Cette réforme ne s’appliquerait qu’aux flux entrants — nouveaux investissements ou nouvelles acquisitions — pour des raisons budgétaires évidentes. Elle supprimerait ainsi progressivement la distinction entre location nue et meublée, que rien ne justifie économiquement selon les auteurs.

Les coopératives de logement : une alternative crédible ?
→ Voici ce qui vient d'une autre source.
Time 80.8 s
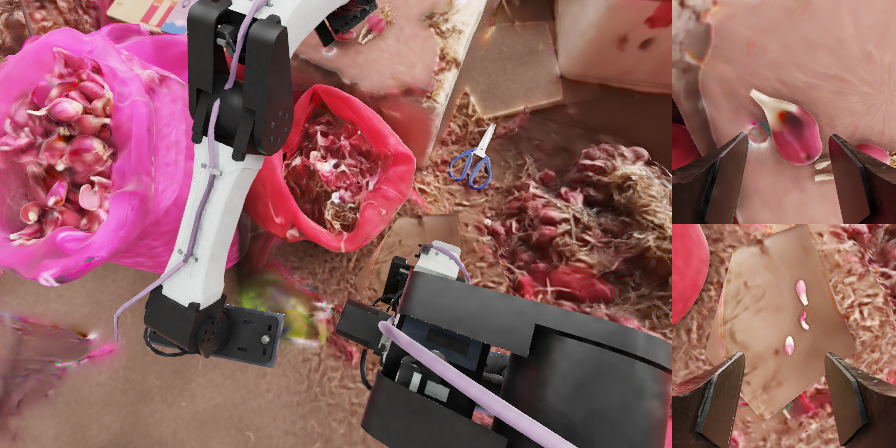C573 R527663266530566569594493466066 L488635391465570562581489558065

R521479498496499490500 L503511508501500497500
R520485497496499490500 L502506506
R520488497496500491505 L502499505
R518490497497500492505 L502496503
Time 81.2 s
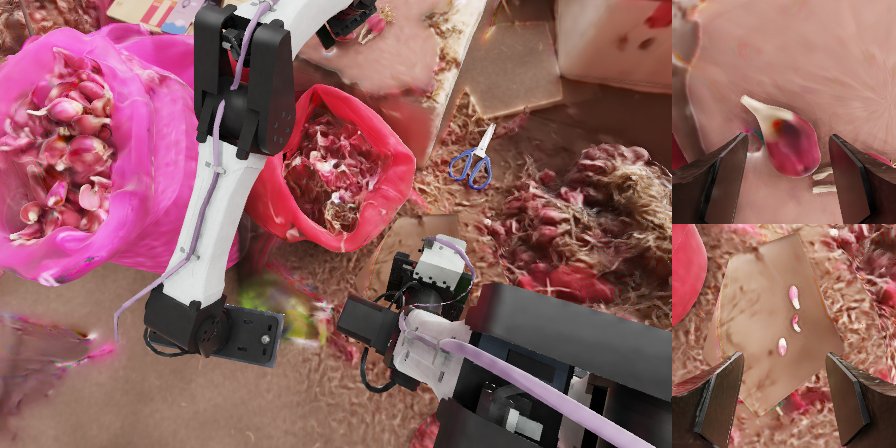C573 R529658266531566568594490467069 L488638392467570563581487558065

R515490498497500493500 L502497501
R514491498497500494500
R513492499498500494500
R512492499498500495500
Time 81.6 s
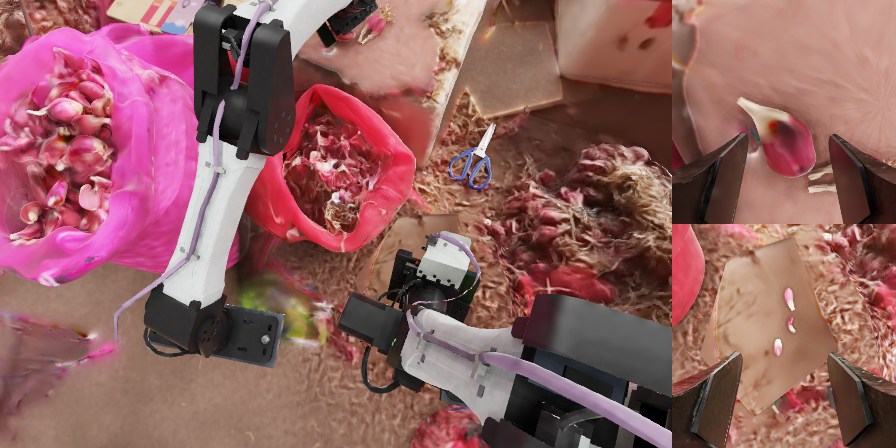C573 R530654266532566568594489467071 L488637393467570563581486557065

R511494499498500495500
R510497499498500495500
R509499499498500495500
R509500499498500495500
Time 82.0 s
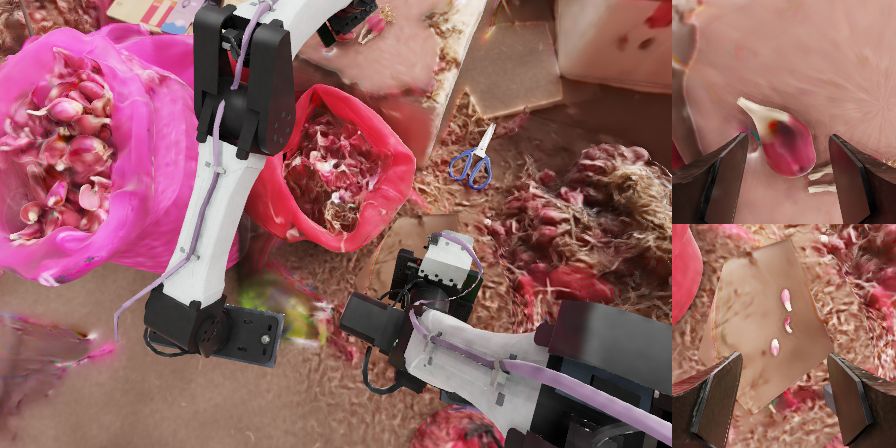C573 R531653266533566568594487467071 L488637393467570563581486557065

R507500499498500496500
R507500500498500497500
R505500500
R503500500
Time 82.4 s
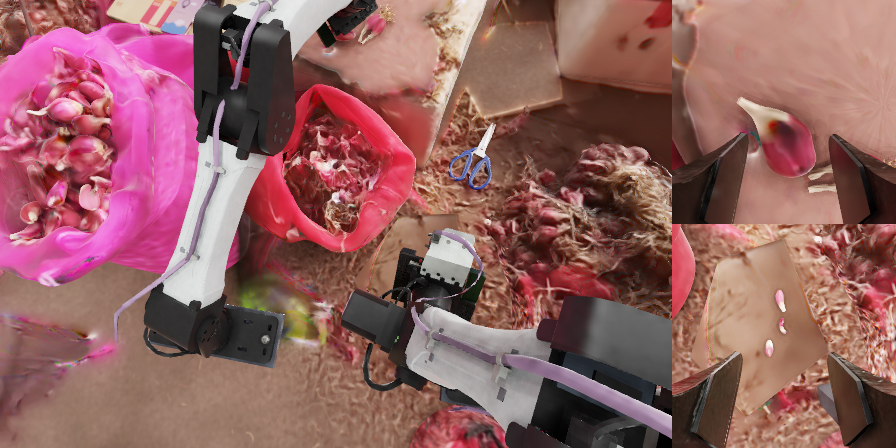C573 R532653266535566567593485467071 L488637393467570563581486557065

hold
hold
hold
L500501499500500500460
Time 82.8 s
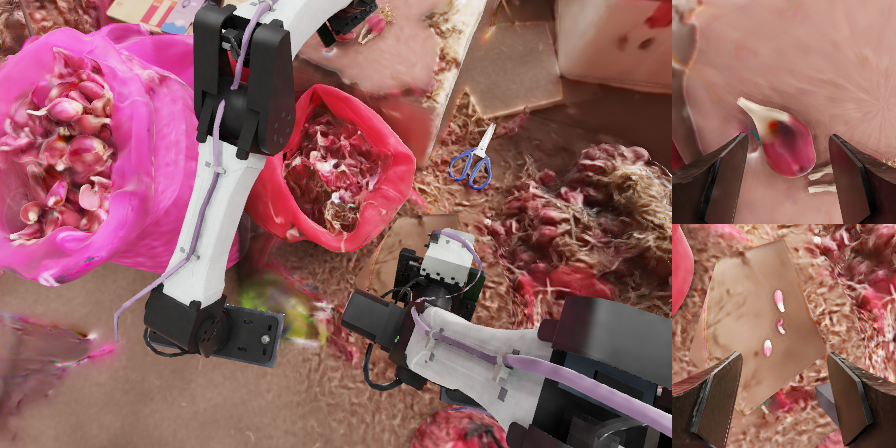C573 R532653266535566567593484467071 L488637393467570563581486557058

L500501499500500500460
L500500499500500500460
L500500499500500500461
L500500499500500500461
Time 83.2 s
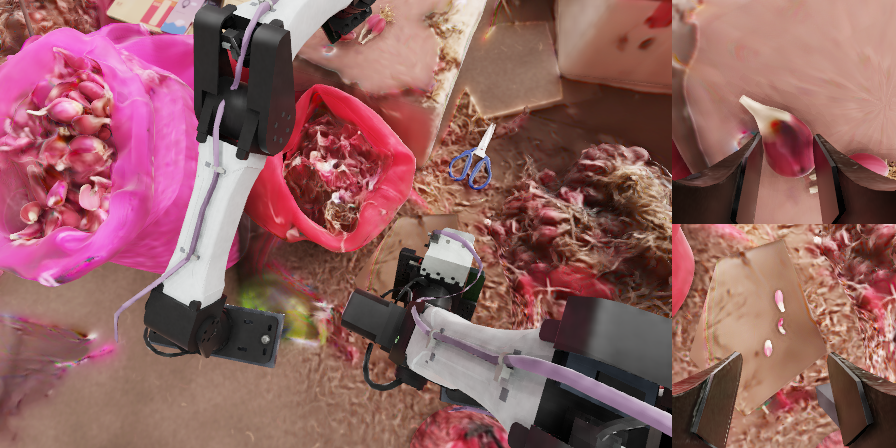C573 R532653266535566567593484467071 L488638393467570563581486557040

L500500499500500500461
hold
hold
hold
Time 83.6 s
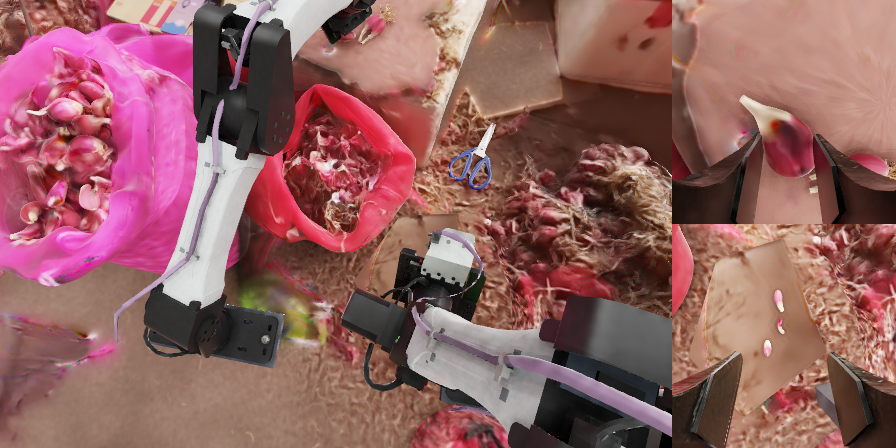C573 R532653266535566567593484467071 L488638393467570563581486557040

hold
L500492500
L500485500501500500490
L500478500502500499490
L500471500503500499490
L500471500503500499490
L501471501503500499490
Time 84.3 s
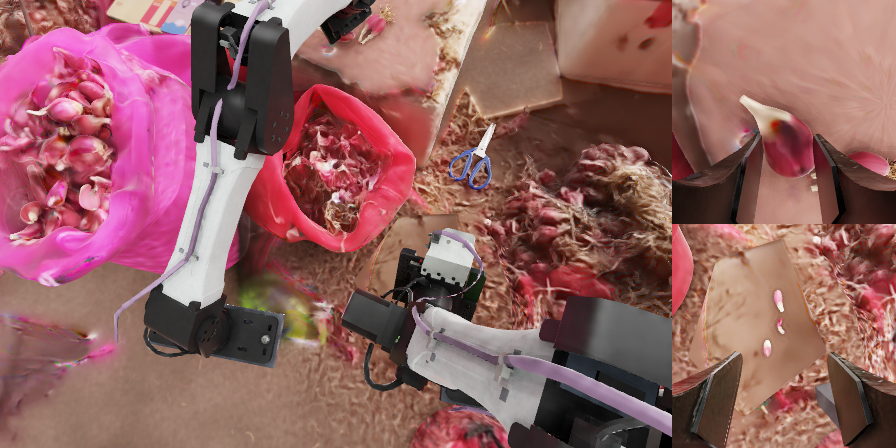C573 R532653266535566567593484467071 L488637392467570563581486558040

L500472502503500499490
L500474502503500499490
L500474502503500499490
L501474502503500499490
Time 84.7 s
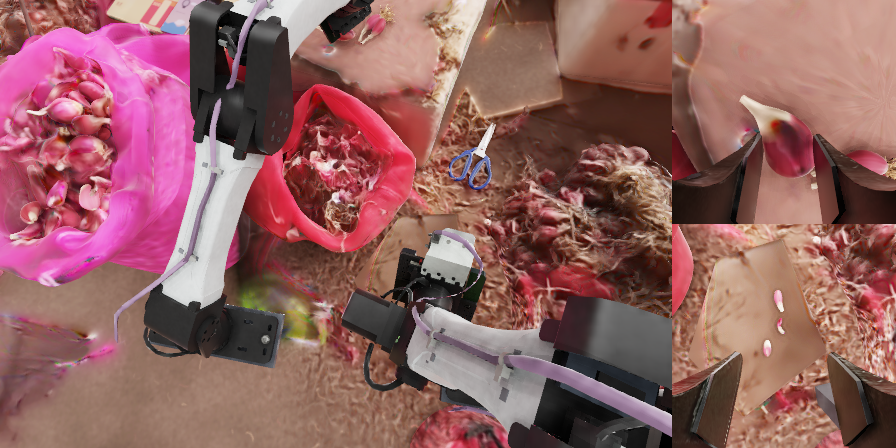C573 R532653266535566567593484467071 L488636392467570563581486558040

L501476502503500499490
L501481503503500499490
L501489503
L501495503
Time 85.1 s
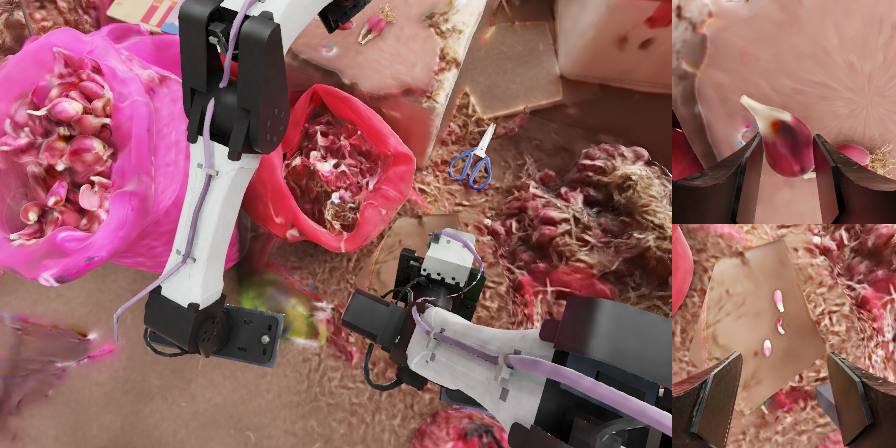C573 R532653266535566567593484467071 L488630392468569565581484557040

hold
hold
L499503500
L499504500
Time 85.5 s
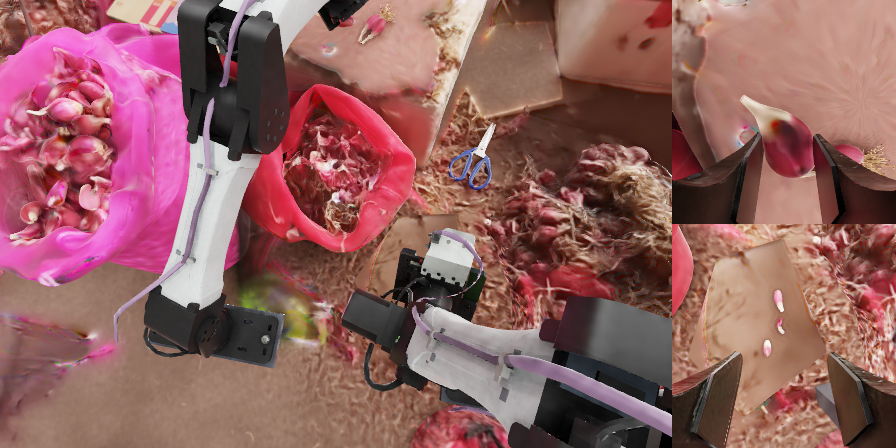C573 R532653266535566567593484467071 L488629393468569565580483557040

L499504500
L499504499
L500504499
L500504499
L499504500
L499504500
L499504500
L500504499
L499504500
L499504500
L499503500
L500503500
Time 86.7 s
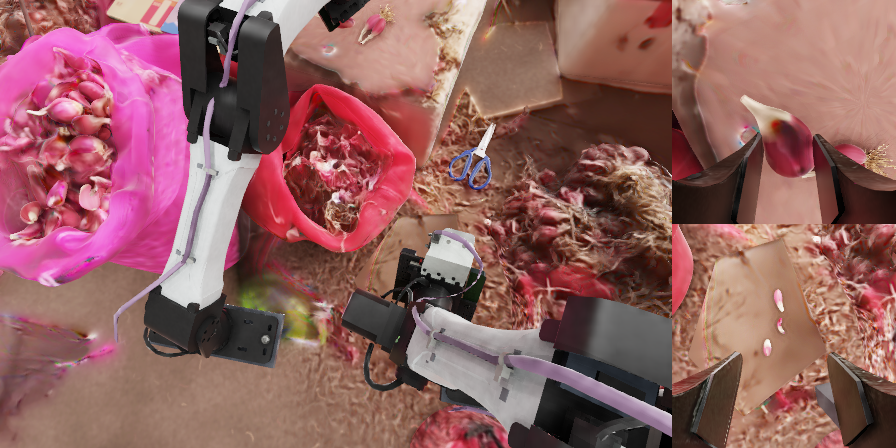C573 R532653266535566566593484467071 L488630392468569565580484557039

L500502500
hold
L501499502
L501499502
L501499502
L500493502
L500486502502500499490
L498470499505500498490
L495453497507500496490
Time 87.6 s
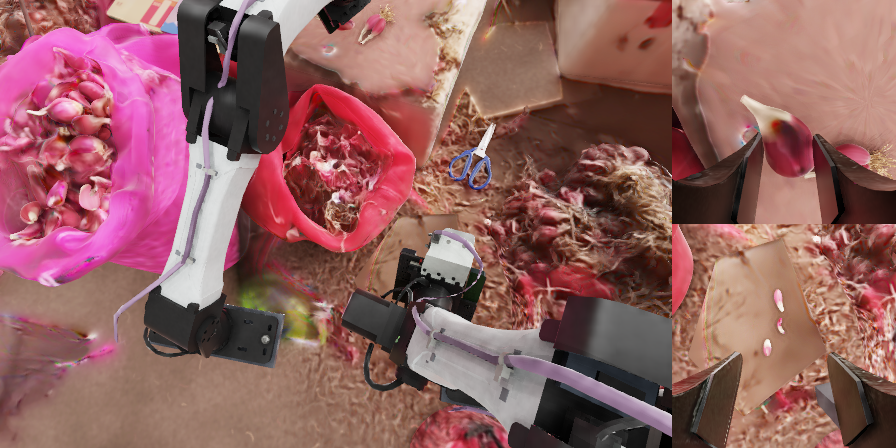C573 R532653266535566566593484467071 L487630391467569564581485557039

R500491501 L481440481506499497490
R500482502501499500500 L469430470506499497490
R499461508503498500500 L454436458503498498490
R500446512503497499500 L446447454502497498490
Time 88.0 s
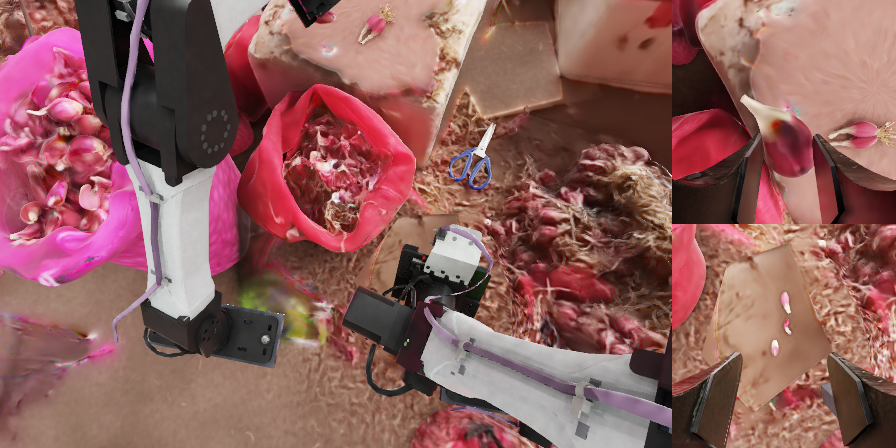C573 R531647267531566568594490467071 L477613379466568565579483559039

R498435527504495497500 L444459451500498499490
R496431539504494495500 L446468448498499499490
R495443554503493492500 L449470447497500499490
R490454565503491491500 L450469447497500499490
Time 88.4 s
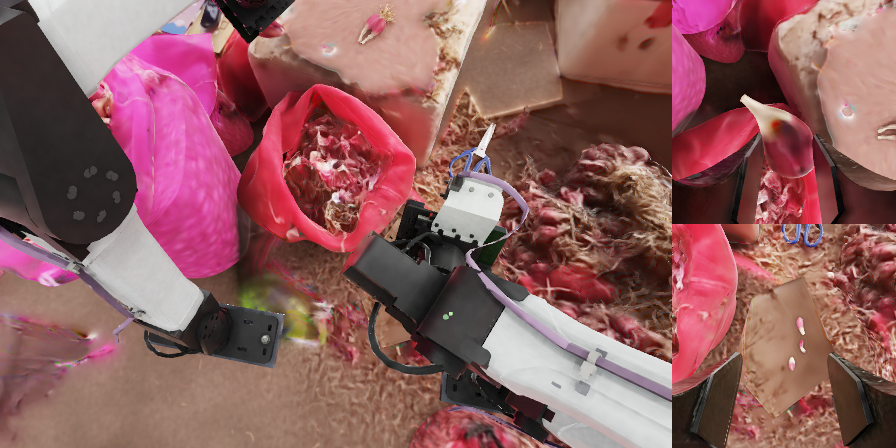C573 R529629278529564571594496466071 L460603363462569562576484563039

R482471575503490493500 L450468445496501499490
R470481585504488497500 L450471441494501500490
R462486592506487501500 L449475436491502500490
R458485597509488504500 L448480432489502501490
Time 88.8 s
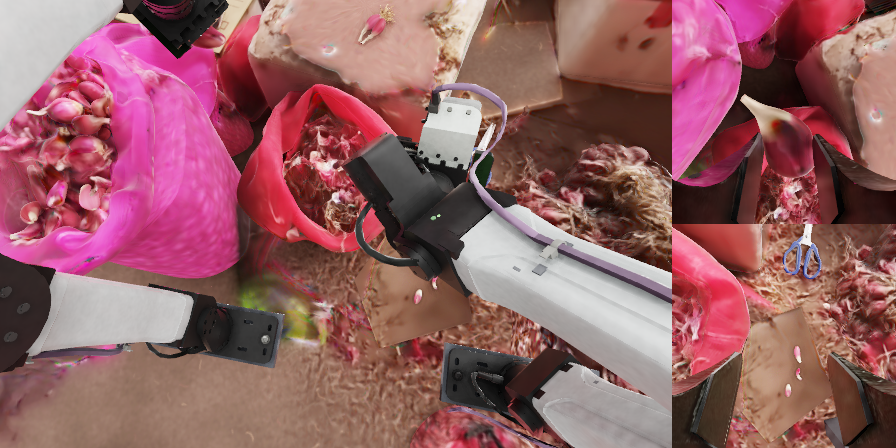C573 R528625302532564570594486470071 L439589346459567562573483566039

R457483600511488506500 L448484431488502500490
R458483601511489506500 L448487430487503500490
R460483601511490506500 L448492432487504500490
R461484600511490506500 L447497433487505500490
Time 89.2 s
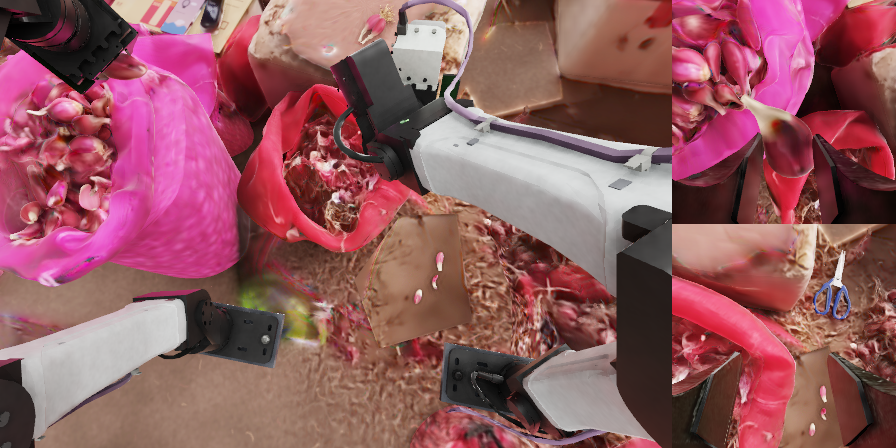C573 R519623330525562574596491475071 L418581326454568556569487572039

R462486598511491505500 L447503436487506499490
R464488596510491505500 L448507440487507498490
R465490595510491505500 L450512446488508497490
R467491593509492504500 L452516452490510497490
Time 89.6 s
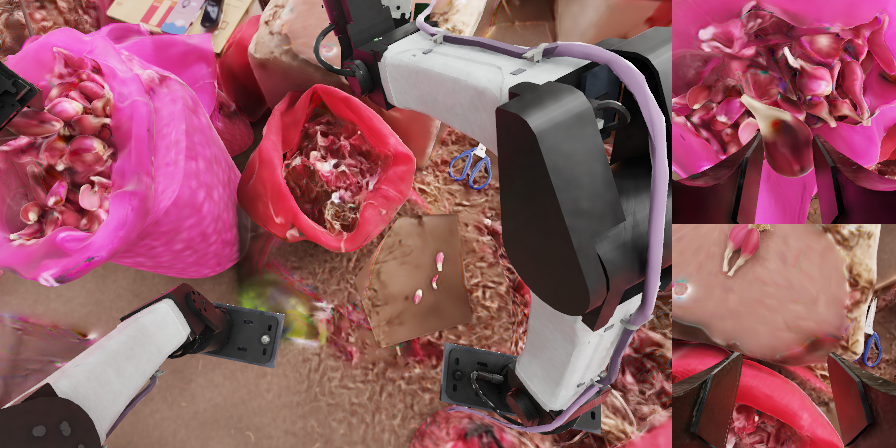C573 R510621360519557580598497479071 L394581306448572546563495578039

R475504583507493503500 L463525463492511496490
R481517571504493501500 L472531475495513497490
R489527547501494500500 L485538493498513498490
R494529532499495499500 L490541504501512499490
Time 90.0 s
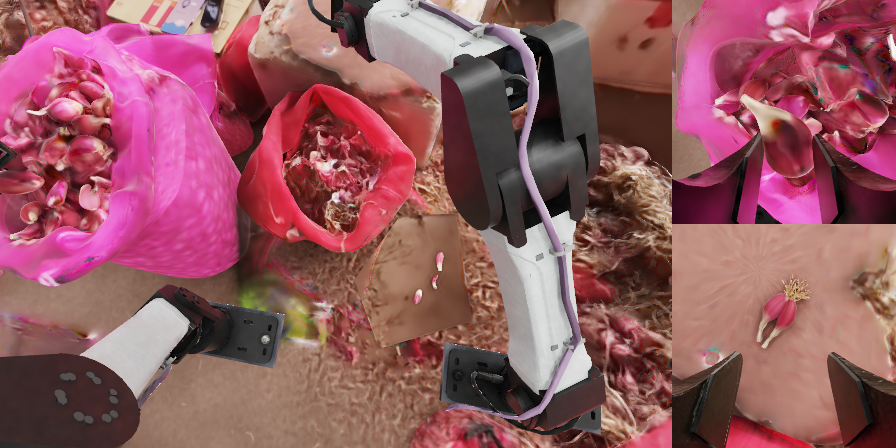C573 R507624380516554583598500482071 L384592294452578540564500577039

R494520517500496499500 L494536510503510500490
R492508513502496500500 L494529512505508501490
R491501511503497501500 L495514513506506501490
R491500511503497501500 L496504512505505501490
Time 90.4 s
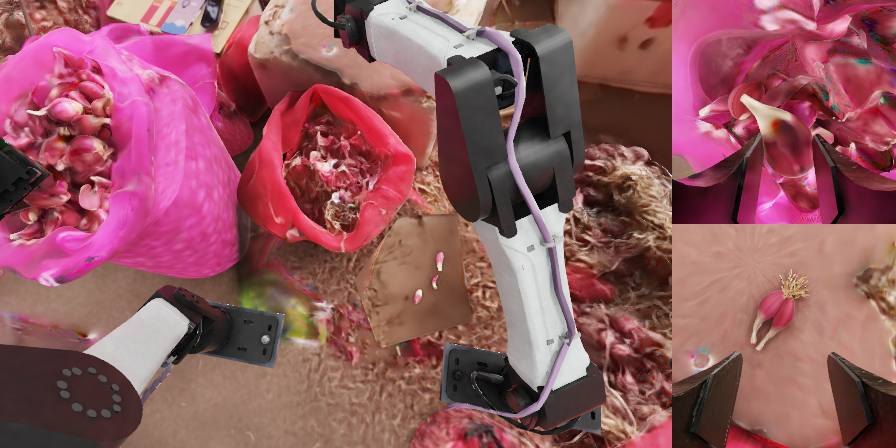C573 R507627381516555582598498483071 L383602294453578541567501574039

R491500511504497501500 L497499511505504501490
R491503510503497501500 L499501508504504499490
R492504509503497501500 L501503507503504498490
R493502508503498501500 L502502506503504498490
Un modèle absent de France, performant en Europe
Face à la pénurie d’offre locative privée à loyer abordable dans les marchés tendus, Terra Nova avance une deuxième piste complémentaire : importer en France le modèle des coopératives de logement, développé avec succès en Allemagne, en Suisse et en Autriche. En France, les coopératives HLM — centrées sur l’accession sociale à la propriété — et les coopératives d’habitants, créées par la loi ALUR de 2014 pour promouvoir l’habitat participatif, existent certes. Leur rôle dans la production de logement intermédiaire locatif reste toutefois totalement marginal.
Dans ces trois pays européens, les coopératives occupent un segment intermédiaire majeur entre logement social et marché libre. Elles ciblent précisément les classes moyennes exclues à la fois de l’accession à la propriété et du logement social. À Berlin, Genève ou Zürich, les files d’attente pour obtenir un logement coopératif s’allongent, même si la mise de fonds initiale peut atteindre 40 000 euros. Ainsi, la demande pour un loyer abordable et sécurisé reste très forte dans ces zones de tension locative.
Un financement original : l’apport des coopérateurs
L’originalité du modèle tient à son mode de financement. Les coopérateurs apportent environ 10 % du coût total des opérations et fournissent ainsi l’essentiel des fonds propres. En contrepartie, ils bénéficient d’un bail perpétuel à loyer maîtrisé. Le loyer couvre les coûts réels : remboursement des emprunts, frais de gestion, entretien et reconstitution des fonds propres pour financer de nouveaux projets. Au fil du temps, les coûts diminuent. L’écart avec un loyer de marché se creuse donc progressivement en faveur du coopérateur.

Ce schéma offre un double avantage. Il permet aux ménages des classes moyennes de se loger durablement à coût abordable dans des zones tendues, là où ils ne peuvent ni accéder à la propriété ni supporter un loyer libre croissant. Il fonctionne, de surcroît, avec un minimum d’aide publique.
Quelles conditions pour réussir l’acclimatation en France ?
Terra Nova identifie plusieurs conditions indispensables à la transposition du modèle en France. Les coopérateurs doivent d’abord bénéficier de garanties solides : récupération de l’apport personnel en cas de départ, normes de construction et de maintenance élevées contrôlées par les fédérations professionnelles. Ces fédérations jouent par ailleurs un rôle central pour assurer la conformité légale, soutenir techniquement les structures et organiser les garanties financières adéquates.
La question de la réaffectation des surplus se révèle également centrale. Faut-il l’imposer légalement, comme en Autriche où les coopératives ont l’obligation de construire de nouveaux logements ? Ou se contenter d’incitations fiscales laissant une plus grande liberté aux coopératives ? Terra Nova laisse la question ouverte. En revanche, le rapport insiste sur un point : cette réaffectation constitue une condition nécessaire à la croissance pérenne du secteur.
Les organismes de logement social (OLS) s’imposent comme les opérateurs naturels de ce modèle en France. Déjà rompus aux techniques de gestion locative professionnelle, ils pourraient mobiliser l’épargne des particuliers via le financement coopératif. Ils préserveraient ainsi leurs fonds propres pour la production de logements sociaux — une perspective cohérente dans un contexte de sobriété foncière et de densification urbaine.